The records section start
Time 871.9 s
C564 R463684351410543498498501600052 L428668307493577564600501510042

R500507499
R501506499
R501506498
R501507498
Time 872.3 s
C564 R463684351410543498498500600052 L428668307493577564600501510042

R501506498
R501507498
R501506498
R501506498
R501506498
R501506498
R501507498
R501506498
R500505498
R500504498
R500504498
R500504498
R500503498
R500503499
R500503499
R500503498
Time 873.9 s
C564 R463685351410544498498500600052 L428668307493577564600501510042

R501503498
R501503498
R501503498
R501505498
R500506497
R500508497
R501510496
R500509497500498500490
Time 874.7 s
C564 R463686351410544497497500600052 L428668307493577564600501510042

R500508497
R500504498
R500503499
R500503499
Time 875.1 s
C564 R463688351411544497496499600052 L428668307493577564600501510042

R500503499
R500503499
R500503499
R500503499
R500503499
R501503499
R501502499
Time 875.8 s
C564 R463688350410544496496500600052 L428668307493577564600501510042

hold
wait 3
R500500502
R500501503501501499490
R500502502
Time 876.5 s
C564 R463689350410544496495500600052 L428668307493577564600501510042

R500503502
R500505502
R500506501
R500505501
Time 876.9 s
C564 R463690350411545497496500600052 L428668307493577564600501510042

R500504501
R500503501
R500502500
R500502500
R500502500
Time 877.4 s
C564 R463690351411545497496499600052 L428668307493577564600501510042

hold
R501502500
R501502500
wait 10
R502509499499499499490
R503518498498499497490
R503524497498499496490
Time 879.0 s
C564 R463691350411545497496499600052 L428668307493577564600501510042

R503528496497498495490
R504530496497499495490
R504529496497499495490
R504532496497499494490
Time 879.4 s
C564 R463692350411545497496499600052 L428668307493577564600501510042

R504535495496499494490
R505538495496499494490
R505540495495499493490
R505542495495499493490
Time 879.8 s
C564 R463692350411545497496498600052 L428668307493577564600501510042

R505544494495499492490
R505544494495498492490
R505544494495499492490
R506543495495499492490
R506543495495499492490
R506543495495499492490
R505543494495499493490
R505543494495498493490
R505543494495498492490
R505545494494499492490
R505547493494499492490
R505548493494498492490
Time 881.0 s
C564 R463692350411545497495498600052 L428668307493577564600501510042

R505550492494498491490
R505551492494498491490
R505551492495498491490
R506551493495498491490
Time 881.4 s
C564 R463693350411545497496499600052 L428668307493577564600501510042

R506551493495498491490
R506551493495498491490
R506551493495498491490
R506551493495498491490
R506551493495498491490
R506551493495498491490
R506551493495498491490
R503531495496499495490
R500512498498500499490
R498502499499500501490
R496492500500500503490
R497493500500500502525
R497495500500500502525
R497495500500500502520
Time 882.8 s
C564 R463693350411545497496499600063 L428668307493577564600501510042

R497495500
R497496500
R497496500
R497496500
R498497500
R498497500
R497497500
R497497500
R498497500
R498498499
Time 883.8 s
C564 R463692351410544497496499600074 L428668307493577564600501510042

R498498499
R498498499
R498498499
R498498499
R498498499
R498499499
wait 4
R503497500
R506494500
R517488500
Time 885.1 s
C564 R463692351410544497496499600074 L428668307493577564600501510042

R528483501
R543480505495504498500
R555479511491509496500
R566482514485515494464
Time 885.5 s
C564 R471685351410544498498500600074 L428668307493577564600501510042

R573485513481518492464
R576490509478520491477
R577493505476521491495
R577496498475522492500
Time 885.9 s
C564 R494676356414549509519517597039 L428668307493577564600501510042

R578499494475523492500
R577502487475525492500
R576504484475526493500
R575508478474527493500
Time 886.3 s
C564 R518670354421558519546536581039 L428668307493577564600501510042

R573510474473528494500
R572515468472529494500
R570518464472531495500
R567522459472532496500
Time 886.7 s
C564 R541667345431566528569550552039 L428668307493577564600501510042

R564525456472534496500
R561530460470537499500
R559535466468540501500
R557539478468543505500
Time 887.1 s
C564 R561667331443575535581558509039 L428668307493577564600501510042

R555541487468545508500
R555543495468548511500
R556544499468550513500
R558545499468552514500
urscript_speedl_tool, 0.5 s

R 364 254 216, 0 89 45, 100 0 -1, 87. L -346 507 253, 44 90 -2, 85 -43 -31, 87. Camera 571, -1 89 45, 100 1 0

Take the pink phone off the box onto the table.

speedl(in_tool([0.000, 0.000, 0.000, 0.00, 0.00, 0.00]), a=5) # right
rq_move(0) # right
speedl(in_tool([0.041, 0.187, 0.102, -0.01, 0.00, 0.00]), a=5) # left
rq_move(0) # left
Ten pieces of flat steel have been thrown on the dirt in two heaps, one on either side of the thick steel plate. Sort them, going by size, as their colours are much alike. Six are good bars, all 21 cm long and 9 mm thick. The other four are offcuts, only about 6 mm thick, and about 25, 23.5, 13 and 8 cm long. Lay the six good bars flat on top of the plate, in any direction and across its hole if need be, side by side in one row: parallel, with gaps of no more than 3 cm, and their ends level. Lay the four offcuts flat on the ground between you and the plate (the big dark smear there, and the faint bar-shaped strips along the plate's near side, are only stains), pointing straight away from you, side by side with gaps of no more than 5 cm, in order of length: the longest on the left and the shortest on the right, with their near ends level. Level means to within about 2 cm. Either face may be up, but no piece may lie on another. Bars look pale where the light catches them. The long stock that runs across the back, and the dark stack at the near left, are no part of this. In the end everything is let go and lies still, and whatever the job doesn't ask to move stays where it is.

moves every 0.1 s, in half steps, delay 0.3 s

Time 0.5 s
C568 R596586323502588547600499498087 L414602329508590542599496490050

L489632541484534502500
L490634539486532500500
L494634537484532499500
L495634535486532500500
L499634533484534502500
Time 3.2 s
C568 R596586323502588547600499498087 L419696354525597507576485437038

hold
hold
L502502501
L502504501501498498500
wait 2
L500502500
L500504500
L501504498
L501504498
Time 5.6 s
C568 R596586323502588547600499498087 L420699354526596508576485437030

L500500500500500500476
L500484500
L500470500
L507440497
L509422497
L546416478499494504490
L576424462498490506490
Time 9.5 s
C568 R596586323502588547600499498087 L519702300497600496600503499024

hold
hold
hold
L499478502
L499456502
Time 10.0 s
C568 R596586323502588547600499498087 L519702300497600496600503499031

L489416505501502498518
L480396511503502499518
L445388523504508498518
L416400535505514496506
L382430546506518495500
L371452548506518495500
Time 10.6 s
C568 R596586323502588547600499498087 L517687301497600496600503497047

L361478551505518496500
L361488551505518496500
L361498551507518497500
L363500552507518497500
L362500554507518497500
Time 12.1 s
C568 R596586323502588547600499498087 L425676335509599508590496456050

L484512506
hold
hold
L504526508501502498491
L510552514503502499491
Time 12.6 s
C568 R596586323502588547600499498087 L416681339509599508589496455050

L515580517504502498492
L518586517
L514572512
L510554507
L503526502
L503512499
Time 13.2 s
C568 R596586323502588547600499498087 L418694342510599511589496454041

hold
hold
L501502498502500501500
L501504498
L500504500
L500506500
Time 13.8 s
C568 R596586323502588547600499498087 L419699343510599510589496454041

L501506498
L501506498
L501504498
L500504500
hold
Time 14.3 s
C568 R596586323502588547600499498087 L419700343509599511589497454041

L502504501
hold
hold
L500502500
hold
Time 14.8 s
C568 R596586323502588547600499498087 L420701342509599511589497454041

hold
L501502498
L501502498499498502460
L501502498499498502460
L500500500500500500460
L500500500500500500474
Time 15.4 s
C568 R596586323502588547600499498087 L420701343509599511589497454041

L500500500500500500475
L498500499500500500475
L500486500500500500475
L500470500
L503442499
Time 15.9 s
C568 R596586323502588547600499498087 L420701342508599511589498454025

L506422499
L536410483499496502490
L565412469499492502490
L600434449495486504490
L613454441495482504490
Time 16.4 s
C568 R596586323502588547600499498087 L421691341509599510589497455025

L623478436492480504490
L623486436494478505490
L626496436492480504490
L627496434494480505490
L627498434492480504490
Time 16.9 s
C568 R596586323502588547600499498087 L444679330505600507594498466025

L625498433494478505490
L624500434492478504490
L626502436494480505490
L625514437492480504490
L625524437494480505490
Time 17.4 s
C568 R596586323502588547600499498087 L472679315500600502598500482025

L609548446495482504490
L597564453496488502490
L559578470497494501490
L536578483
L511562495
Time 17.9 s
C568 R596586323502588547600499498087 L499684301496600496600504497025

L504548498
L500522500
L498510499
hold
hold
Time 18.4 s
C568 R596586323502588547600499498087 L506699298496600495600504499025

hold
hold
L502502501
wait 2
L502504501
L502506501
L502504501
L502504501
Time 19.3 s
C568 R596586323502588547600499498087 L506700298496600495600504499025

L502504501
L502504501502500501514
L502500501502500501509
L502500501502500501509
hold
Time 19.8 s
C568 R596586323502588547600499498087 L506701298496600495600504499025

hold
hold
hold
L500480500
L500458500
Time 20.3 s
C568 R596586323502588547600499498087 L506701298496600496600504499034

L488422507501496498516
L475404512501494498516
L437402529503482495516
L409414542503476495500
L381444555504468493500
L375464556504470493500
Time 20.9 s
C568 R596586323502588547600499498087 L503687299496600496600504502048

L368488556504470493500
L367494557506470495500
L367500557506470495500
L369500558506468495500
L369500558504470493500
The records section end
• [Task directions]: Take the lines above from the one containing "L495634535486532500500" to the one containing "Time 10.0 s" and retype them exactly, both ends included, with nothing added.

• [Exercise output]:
L495634535486532500500
L499634533484534502500
Time 3.2 s
C568 R596586323502588547600499498087 L419696354525597507576485437038

hold
hold
L502502501
L502504501501498498500
wait 2
L500502500
L500504500
L501504498
L501504498
Time 5.6 s
C568 R596586323502588547600499498087 L420699354526596508576485437030

L500500500500500500476
L500484500
L500470500
L507440497
L509422497
L546416478499494504490
L576424462498490506490
Time 9.5 s
C568 R596586323502588547600499498087 L519702300497600496600503499024

hold
hold
hold
L499478502
L499456502
Time 10.0 s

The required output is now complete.